Load distribution is more complicated because its use should be restricted to either an administrative division or use of complex automated mechanisms based on Nagios add-ons.
In this case, every Nagios instance itself is an additional monitoring point which requires user intervention. Simple Nagios multiplication leads to unnecessarily large points which makes impossible growth of monitoring over some number of Nagios instances.
Other problems include false-negative reports. For example, we see that Nagios1 shows that server1 service SSH has connect timeout alert but Nagios2 does not show such timeout. Do we trust Nagios1 or Nagios2? To manually resolve this, a few items need to be compared such as: time of last check, state of this check, or service status in Nagios3. A manual check may also be performed. All of this takes additional time and requires human intervention.
It is possible to check one service, or two, or even five, but in our practice we often experience temporary unavailability of some routes. In this case, Nagios1 in Europe can not view 1-2 hundred servers in the USA (and 1-2 thousands of services), but Nagios2 in USA (and Nagios3 in Asia) check these services and find that it is working properly.

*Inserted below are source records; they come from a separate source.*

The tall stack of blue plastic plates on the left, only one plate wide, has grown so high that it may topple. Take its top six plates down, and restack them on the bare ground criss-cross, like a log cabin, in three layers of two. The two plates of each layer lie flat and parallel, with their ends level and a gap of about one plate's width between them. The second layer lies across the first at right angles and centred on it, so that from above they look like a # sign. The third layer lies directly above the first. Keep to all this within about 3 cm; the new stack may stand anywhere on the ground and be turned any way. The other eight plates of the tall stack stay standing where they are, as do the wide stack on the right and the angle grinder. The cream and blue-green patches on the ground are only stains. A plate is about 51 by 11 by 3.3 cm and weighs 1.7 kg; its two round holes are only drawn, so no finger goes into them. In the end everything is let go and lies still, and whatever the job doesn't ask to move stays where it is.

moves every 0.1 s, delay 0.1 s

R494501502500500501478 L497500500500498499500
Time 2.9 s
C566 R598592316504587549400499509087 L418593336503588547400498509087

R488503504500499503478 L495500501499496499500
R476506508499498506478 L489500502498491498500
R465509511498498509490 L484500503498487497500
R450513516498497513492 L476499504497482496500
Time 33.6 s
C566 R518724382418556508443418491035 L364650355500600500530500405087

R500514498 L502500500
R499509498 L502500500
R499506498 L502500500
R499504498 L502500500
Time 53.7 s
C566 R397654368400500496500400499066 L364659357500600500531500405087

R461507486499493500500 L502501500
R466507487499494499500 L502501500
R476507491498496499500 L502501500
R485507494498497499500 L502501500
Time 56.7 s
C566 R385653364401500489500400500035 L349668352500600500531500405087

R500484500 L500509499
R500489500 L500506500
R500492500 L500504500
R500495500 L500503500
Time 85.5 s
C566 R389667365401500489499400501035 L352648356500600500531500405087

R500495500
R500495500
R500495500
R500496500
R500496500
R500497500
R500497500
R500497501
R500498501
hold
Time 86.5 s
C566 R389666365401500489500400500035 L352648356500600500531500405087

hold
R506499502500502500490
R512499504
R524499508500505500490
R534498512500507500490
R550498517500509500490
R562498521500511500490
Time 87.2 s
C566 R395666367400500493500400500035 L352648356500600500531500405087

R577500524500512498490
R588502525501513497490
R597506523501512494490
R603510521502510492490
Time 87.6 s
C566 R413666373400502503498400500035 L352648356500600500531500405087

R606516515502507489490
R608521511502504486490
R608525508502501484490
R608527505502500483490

Almost all of the problems similar to these are solved by developing the REMSYS Monitoring interface.
The RSMON system is based on Nagios (as a main monitoring element) and NDOutils as a database back-end.
RSMON is not only a visual interface, it is a complete solution, which includes multiple Nagios instances, secure and reliable transport for Nagios messages to central database, and decision system and visualization interface.

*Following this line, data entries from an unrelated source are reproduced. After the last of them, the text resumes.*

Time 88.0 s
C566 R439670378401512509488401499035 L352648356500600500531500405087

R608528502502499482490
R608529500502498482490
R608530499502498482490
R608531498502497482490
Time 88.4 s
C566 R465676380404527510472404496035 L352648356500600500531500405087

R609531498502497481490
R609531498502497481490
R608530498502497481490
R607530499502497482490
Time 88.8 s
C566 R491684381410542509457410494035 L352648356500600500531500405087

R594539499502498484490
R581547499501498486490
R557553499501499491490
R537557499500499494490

Multiple Nagios instances are used to monitor required hosts and services. There are 2-3 major monitoring servers with common configuration and 3-5 specific servers where each handles its own list of services. (Formerly, hosts were inside private networks, and administrative infrastructure was distinguished from the public network).

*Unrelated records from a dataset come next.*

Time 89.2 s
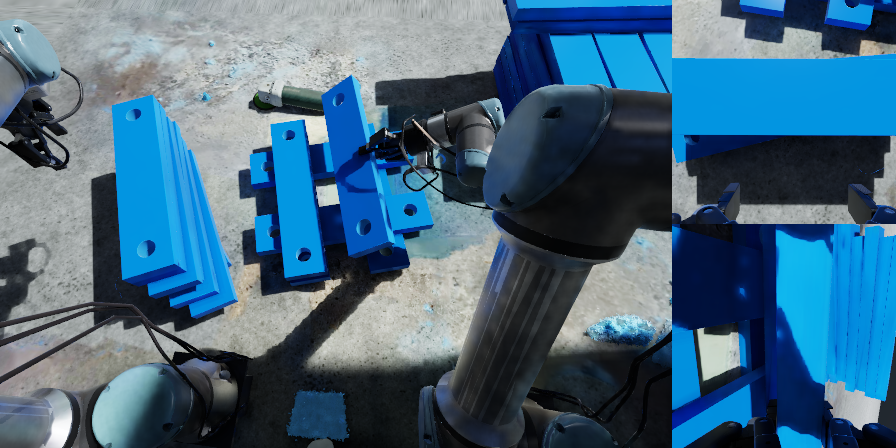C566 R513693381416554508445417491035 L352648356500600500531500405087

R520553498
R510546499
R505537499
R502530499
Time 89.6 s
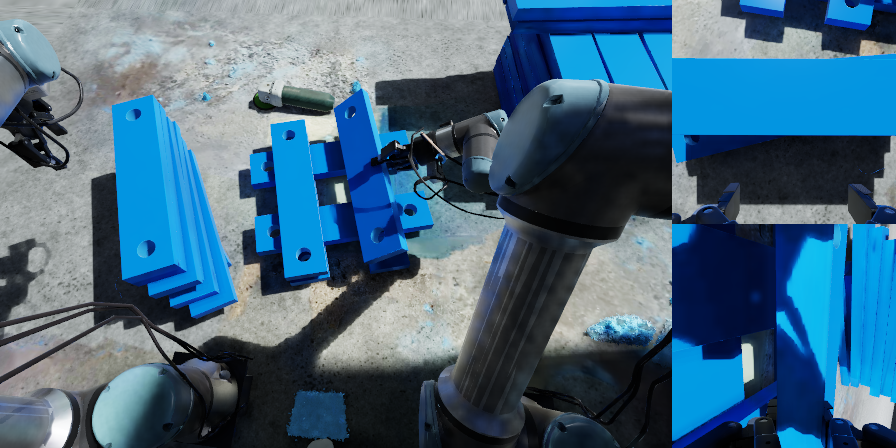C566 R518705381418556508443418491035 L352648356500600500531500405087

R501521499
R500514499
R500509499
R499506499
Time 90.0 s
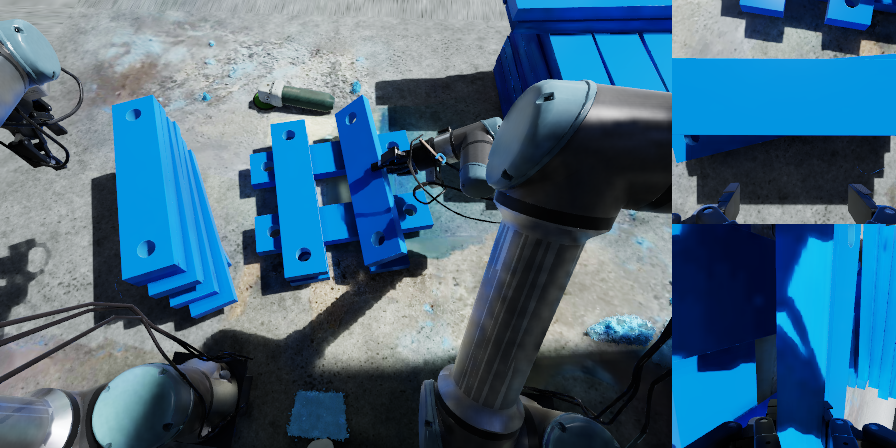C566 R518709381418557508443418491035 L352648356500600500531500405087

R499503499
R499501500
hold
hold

Currently, RSMON performance is very high and makes large horizontal expansion of monitoring system possible.
In our case, one main Nagios instance is working on a single quad core Intel i7 920 (2.67GHz) which makes the load average 1.8-6 at 1 minute intervals (15% CPU time at load) and monitors about 700 hosts with 7000 services. Three Nagios instances monitors 95% of servers. Other 5% monitored by their own instances.
Information from all instances is sent to RSMON, where a decision is made on each event in real-time. Then, the web-interface of RSMON is used to view the current network map of 5-20 active web pages with a 90 second refresh interval. Also, our inventory system has been integrated with RSMON, which allows our customers to see the current status of our own hardware.
RSMON OpenVZ VPS only requires up to 5% of load (one quad core xeon X3360) (2.83GHz).
[Operation schema and principles]
Structure of Nagios hosts:
Monitored hosts are administratively organized into groups by accessibility.
Each group is controlled by a cluster of Nagios instances. In some cases, the Nagios cluster only consists of one instance. All nodes in a cluster share their configuration among all of the other nodes in the cluster.
Every instance is configured to run the NDOutils event broker, which is used to transfer event flow to RSMON central database.
Structure of RSMON monitoring system:
Currently, we have two RSMON hosts. Each host receives full event flow from each Nagios instance. Every RSMON node is fully autonomous and does not depend on the other nodes. We use different fail-over mechanisms to switch different visualization interfaces to an accessible and working RSMON node
Internally, the RSMON host runs NDOutils ndo2db to transfer incoming events to MySQL database. Next, on database level start working decision logic, which makes decision on every event. After the decision is made, the event replaces the current state of service as a newer event or is moved to the history. If a newer event already exists in the current state then there is a problem. If dates are incorrect for in the future there can be problems so we strictly use and monitor synchronization of local clocks among all Nagios instances.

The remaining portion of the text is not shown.